His suggestions spurned, Dashjr would erupt on the public BitcoinTalk forum in mid-January, denouncing P2SH and charging Andresen was “on his own” in supporting the change.
“Gavin is forcing everyone using the latest Bitcoin code to vote for [P2SH],” he wrote. “If you want to oppose this insane protocol change, you will need to modify your BitcoinD source code or you will be voting IN FAVOUR OF IT by default.”
Due to the nuance of his objections, the brash tenor in which they were delivered and his accusations about Andresen, responses to the post were less than positive. Instead of limiting the technical debate to developers, some perceived Dashjr as trying to incite a popular mob.
It didn’t help that Dashjr was one of the project’s more quixotic contributors, known for his long arguments in defense of alternative number systems and strong Christian faith.

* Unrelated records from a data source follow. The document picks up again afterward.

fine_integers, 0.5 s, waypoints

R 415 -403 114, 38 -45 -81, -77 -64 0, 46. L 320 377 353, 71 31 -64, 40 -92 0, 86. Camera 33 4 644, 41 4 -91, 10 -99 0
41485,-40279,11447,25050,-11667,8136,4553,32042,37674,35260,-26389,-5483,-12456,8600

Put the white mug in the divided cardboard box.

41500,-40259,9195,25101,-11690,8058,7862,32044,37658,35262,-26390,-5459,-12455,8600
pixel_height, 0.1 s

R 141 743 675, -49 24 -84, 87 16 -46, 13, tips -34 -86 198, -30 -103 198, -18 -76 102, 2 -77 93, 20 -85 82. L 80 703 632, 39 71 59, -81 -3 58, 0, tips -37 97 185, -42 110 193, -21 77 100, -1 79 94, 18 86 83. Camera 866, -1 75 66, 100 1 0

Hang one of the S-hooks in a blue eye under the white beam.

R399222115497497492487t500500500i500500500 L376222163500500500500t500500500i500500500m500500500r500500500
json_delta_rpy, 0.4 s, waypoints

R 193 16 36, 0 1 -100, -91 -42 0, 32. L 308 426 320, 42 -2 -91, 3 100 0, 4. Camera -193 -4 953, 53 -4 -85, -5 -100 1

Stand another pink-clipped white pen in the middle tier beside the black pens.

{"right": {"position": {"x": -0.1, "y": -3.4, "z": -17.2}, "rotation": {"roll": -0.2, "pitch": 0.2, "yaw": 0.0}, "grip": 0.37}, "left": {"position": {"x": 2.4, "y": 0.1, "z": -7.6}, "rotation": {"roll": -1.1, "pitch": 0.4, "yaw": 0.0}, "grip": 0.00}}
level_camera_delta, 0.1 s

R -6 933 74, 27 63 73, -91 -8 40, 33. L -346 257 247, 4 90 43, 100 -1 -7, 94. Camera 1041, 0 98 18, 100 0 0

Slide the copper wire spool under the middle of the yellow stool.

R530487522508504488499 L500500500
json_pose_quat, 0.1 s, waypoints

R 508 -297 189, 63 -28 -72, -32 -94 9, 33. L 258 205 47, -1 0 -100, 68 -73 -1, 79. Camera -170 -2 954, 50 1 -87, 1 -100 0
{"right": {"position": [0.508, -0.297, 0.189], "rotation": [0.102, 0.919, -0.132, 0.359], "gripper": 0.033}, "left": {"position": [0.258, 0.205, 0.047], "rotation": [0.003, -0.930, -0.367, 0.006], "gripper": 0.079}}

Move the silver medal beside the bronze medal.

One forum user said Dashjr’s comments made him look "mentally unstable." Another said he didn't want to bother with the specifics at all; he simply trusted Andresen.
In response, Dashjr launched a sustained objection to the P2SH proposal on philosophical grounds, disputing not just its technical merits but its implications for governance.
"If you want a monarchial currency, why not just use the Fed's USD?" Dashjr asked his detractors, only to be hounded by others claiming it was he who was vying for power.
Not backing down, Dashjr would code an alternative version of P2SH, called CheckHashVerify (CHV). CHV was essentially a different P2SH implementation — but it didn’t require an unconventional interpretation of transaction outputs. Instead, CHV added a new op-code that, like OP_EVAL, could be “disguised” as a placeholder op-code.
But for Andresen, it was too late for more debate. Fuming over the public outburst, he responded with his own, writing:
"Luke, you try my patience. I'm going to step away from the code for a few days to calm down before I do something stupid."
Genjix Goes Public
As Andresen's P2SH design (now referred to simply as P2SH) was largely seen as a good-enough solution preferred by the project's lead developer, Dashjr found himself with few defenders.
It would fall on Taaki to be the minority voice to take fringe concerns seriously — but not because he opposed Andresen’s solution or necessarily agreed with Dashjr’s.
The developer, then in his early 20s, was already one of Bitcoin's most outspoken contributors, and while he had yet to become the headline-grabbing anarchist who hacked from squats and travelled with 3D-printed gun-runners, his vision for the software as an anti-establishment movement had already pushed him out of the project’s inner circle.
This, in turn, had made Taaki distrustful of the project’s accelerating development process. He preferred it if the decision-making process took time and involved the broader user base.
In his view, Bitcoin wasn’t served well by a small cabal of developers calling the shots. Taaki strongly felt that anyone with an interest in the project should be aware of the trade-offs, and insofar as possible, participate in decision making.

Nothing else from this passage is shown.